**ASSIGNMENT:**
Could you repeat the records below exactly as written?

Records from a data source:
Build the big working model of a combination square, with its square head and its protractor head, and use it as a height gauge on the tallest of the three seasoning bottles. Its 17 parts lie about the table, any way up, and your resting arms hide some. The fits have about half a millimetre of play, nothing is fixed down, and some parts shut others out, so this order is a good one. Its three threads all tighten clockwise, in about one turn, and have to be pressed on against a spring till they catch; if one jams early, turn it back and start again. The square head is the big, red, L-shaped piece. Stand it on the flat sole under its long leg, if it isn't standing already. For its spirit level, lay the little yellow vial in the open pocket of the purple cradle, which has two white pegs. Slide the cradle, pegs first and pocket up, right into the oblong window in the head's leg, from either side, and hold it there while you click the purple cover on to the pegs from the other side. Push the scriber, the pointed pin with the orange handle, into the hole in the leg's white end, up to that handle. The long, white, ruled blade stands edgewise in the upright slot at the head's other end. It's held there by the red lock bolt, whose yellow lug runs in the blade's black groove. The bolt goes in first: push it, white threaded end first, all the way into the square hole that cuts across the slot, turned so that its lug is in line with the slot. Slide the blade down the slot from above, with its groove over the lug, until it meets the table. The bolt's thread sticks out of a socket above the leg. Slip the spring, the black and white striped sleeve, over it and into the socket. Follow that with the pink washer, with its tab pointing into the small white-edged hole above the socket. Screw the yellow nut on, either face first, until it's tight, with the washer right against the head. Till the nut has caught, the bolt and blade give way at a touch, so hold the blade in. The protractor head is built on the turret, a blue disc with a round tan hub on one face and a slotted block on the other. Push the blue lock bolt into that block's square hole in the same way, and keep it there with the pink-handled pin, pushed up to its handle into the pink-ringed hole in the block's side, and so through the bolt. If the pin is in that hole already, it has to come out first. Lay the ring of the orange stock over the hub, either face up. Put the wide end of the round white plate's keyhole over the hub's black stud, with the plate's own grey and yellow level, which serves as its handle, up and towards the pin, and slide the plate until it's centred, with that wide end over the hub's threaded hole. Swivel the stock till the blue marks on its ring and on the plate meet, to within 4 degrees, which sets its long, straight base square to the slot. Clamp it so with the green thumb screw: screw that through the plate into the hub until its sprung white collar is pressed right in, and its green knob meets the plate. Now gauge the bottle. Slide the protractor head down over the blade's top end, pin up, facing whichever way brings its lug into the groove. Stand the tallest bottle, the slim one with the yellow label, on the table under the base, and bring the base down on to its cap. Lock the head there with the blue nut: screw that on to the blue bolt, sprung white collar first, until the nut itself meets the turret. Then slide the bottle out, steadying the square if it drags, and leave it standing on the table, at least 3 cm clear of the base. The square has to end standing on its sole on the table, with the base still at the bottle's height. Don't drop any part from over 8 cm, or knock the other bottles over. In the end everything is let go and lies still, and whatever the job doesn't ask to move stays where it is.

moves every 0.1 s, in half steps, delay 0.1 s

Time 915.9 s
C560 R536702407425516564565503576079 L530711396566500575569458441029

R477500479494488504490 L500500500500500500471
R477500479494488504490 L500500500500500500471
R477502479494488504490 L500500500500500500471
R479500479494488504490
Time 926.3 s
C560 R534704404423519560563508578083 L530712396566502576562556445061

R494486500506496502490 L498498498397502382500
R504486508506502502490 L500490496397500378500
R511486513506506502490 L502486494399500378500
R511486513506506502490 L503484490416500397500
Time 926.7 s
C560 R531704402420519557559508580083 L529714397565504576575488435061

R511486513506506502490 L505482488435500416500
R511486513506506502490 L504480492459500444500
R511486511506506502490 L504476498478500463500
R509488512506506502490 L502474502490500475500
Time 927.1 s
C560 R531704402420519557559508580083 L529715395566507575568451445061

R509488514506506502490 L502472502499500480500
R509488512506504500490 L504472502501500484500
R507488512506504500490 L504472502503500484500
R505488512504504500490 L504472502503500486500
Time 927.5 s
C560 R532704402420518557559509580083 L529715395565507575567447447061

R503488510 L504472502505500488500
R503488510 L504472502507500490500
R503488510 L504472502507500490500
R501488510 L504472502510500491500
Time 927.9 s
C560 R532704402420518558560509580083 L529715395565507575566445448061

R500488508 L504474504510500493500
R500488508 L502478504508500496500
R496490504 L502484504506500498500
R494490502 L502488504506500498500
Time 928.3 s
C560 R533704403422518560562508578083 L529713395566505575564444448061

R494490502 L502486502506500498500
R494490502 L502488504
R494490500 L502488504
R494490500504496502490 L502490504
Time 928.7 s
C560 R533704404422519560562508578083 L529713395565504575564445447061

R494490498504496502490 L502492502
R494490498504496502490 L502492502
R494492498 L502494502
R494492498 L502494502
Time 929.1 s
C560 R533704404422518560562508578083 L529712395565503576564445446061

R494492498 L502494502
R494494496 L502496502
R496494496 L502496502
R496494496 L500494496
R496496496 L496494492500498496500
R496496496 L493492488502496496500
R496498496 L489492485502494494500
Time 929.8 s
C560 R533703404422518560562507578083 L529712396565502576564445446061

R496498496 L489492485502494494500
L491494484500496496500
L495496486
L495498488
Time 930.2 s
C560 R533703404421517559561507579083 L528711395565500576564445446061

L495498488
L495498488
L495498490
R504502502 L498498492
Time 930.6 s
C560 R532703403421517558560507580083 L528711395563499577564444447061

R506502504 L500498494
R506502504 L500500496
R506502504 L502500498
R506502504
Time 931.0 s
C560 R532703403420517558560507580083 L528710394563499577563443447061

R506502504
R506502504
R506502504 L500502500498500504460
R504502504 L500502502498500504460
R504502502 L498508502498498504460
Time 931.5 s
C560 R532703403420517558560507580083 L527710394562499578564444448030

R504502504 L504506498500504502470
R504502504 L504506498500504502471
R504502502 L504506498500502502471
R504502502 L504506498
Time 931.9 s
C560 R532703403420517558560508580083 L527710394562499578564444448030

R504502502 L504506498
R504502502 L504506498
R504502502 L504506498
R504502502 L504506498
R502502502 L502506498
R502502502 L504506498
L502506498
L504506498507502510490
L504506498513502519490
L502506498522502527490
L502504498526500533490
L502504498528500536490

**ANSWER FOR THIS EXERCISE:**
Build the big working model of a combination square, with its square head and its protractor head, and use it as a height gauge on the tallest of the three seasoning bottles. Its 17 parts lie about the table, any way up, and your resting arms hide some. The fits have about half a millimetre of play, nothing is fixed down, and some parts shut others out, so this order is a good one. Its three threads all tighten clockwise, in about one turn, and have to be pressed on against a spring till they catch; if one jams early, turn it back and start again. The square head is the big, red, L-shaped piece. Stand it on the flat sole under its long leg, if it isn't standing already. For its spirit level, lay the little yellow vial in the open pocket of the purple cradle, which has two white pegs. Slide the cradle, pegs first and pocket up, right into the oblong window in the head's leg, from either side, and hold it there while you click the purple cover on to the pegs from the other side. Push the scriber, the pointed pin with the orange handle, into the hole in the leg's white end, up to that handle. The long, white, ruled blade stands edgewise in the upright slot at the head's other end. It's held there by the red lock bolt, whose yellow lug runs in the blade's black groove. The bolt goes in first: push it, white threaded end first, all the way into the square hole that cuts across the slot, turned so that its lug is in line with the slot. Slide the blade down the slot from above, with its groove over the lug, until it meets the table. The bolt's thread sticks out of a socket above the leg. Slip the spring, the black and white striped sleeve, over it and into the socket. Follow that with the pink washer, with its tab pointing into the small white-edged hole above the socket. Screw the yellow nut on, either face first, until it's tight, with the washer right against the head. Till the nut has caught, the bolt and blade give way at a touch, so hold the blade in. The protractor head is built on the turret, a blue disc with a round tan hub on one face and a slotted block on the other. Push the blue lock bolt into that block's square hole in the same way, and keep it there with the pink-handled pin, pushed up to its handle into the pink-ringed hole in the block's side, and so through the bolt. If the pin is in that hole already, it has to come out first. Lay the ring of the orange stock over the hub, either face up. Put the wide end of the round white plate's keyhole over the hub's black stud, with the plate's own grey and yellow level, which serves as its handle, up and towards the pin, and slide the plate until it's centred, with that wide end over the hub's threaded hole. Swivel the stock till the blue marks on its ring and on the plate meet, to within 4 degrees, which sets its long, straight base square to the slot. Clamp it so with the green thumb screw: screw that through the plate into the hub until its sprung white collar is pressed right in, and its green knob meets the plate. Now gauge the bottle. Slide the protractor head down over the blade's top end, pin up, facing whichever way brings its lug into the groove. Stand the tallest bottle, the slim one with the yellow label, on the table under the base, and bring the base down on to its cap. Lock the head there with the blue nut: screw that on to the blue bolt, sprung white collar first, until the nut itself meets the turret. Then slide the bottle out, steadying the square if it drags, and leave it standing on the table, at least 3 cm clear of the base. The square has to end standing on its sole on the table, with the base still at the bottle's height. Don't drop any part from over 8 cm, or knock the other bottles over. In the end everything is let go and lies still, and whatever the job doesn't ask to move stays where it is.

moves every 0.1 s, in half steps, delay 0.1 s

Time 915.9 s
C560 R536702407425516564565503576079 L530711396566500575569458441029

R477500479494488504490 L500500500500500500471
R477500479494488504490 L500500500500500500471
R477502479494488504490 L500500500500500500471
R479500479494488504490
Time 926.3 s
C560 R534704404423519560563508578083 L530712396566502576562556445061

R494486500506496502490 L498498498397502382500
R504486508506502502490 L500490496397500378500
R511486513506506502490 L502486494399500378500
R511486513506506502490 L503484490416500397500
Time 926.7 s
C560 R531704402420519557559508580083 L529714397565504576575488435061

R511486513506506502490 L505482488435500416500
R511486513506506502490 L504480492459500444500
R511486511506506502490 L504476498478500463500
R509488512506506502490 L502474502490500475500
Time 927.1 s
C560 R531704402420519557559508580083 L529715395566507575568451445061

R509488514506506502490 L502472502499500480500
R509488512506504500490 L504472502501500484500
R507488512506504500490 L504472502503500484500
R505488512504504500490 L504472502503500486500
Time 927.5 s
C560 R532704402420518557559509580083 L529715395565507575567447447061

R503488510 L504472502505500488500
R503488510 L504472502507500490500
R503488510 L504472502507500490500
R501488510 L504472502510500491500
Time 927.9 s
C560 R532704402420518558560509580083 L529715395565507575566445448061

R500488508 L504474504510500493500
R500488508 L502478504508500496500
R496490504 L502484504506500498500
R494490502 L502488504506500498500
Time 928.3 s
C560 R533704403422518560562508578083 L529713395566505575564444448061

R494490502 L502486502506500498500
R494490502 L502488504
R494490500 L502488504
R494490500504496502490 L502490504
Time 928.7 s
C560 R533704404422519560562508578083 L529713395565504575564445447061

R494490498504496502490 L502492502
R494490498504496502490 L502492502
R494492498 L502494502
R494492498 L502494502
Time 929.1 s
C560 R533704404422518560562508578083 L529712395565503576564445446061

R494492498 L502494502
R494494496 L502496502
R496494496 L502496502
R496494496 L500494496
R496496496 L496494492500498496500
R496496496 L493492488502496496500
R496498496 L489492485502494494500
Time 929.8 s
C560 R533703404422518560562507578083 L529712396565502576564445446061

R496498496 L489492485502494494500
L491494484500496496500
L495496486
L495498488
Time 930.2 s
C560 R533703404421517559561507579083 L528711395565500576564445446061

L495498488
L495498488
L495498490
R504502502 L498498492
Time 930.6 s
C560 R532703403421517558560507580083 L528711395563499577564444447061

R506502504 L500498494
R506502504 L500500496
R506502504 L502500498
R506502504
Time 931.0 s
C560 R532703403420517558560507580083 L528710394563499577563443447061

R506502504
R506502504
R506502504 L500502500498500504460
R504502504 L500502502498500504460
R504502502 L498508502498498504460
Time 931.5 s
C560 R532703403420517558560507580083 L527710394562499578564444448030

R504502504 L504506498500504502470
R504502504 L504506498500504502471
R504502502 L504506498500502502471
R504502502 L504506498
Time 931.9 s
C560 R532703403420517558560508580083 L527710394562499578564444448030

R504502502 L504506498
R504502502 L504506498
R504502502 L504506498
R504502502 L504506498
R502502502 L502506498
R502502502 L504506498
L502506498
L504506498507502510490
L504506498513502519490
L502506498522502527490
L502504498526500533490
L502504498528500536490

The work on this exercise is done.